Many of the paintings included in the collection were originally owned by the Regiment and some were displayed in the Officers’ Mess, often commissioned and gifted by its members.

The collection is characterised by portraits of notable members of the regiment which includes an oral painting of Fusilier Francis Jefferson VC who was awarded the Victoria Cross at Monte Cassino in Italy for single-handedly destroying a German tank. It also comprises of battle scenes such as the famous Gallipoli landings in 1915, for which the Lancashire Fusiliers won ‘Six VCs Before Breakfast’. The Collison-Morley collection consisting of 85 watercolours was painted in the early 1900s when Collison-Morley was serving with the Regiment (1901-8). This includes scenes from Crete, Gibraltar, Malta and India whilst serving with the 1st Battalion, The Lancashire Fusiliers.

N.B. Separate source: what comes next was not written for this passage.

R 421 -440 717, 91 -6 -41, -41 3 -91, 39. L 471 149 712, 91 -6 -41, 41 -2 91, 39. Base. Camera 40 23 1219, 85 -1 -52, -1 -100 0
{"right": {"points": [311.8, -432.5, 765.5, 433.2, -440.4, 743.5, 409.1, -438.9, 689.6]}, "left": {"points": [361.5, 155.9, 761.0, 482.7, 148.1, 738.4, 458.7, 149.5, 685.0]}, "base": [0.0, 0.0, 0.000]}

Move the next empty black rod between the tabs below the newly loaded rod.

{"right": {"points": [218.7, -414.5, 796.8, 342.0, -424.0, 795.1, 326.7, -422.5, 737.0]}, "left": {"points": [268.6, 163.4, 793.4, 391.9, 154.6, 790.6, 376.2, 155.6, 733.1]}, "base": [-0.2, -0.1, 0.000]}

The most recent additions to the collection are a series of watercolours depicting scenes over the last 50 years, including Fusiliers in Belfast, training in the Falklands and on operations in Afghanistan.

Photographs

The Fusilier Archive holds more than 1000 photographs dating from the middle of the 19th Century to the present day.

This includes a collection of some of the earliest photographs ever taken of Japan, dating to the 1860s when the XXth Regiment of Foot were based there as the first British Regiment to enter Japan. The collection also has images of all Lancashire Fusilier battalions during the First World War including albums of the territorial battalions heading to Gallipoli via Alexandria in 1915, depicting scenes on board ship and in Egypt before they sailed in the Gallipoli peninsula. There is also an extensive collection of photograph albums from China during the interwar period when the 1st Battalion were stationed there during the 1930s.The archive also holds photographs from Second World War theatres of war including: France, Italy and Burma.

Diaries

The Fusilier Archive has diaries dating from the Crimean War to the end of the Second World War. The collection includes the diary of Alf Smith who was born in Bury in 1890 and played for Bury Football Club before the First World War.

Serving as a pre-war territorial he was called up to serve during the First World War. The diary recounts in detail his war, including the famous 1914 Christmas Truce which saw a football match being played against the Germans in No Man’s Land. Also included in the collection is the diary of Charles Ryder who served during the Second World War, recounting his time and France and the evacuation at Dunkirk.

Silver

The museum has an extremely large collection of Regimental silver dating from the middle of the 1800s when the Regiment was still called the East Devonshire Regiment.

They record campaign, sporting achievement and personal milestones of members of the Regiment. The majority of silver is still owned by the Regiment but is cared for and displayed by the museum. One of the most iconic pieces in the collection are the silver drums which were commissioned by the Regiment as a memorial to the Lancashire Fusiliers lost during the First World War. It includes a bass drum, two tenor drums, eight side drums and six bugles funded by the Lancashire Fusiliers War Memorial Fund in 1921. The collection also has a remarkable table centrepiece commemorating the Lancashire Fusiliers lost during the Boer War as well as numerous trophies, plates, dinning pieces and bowls.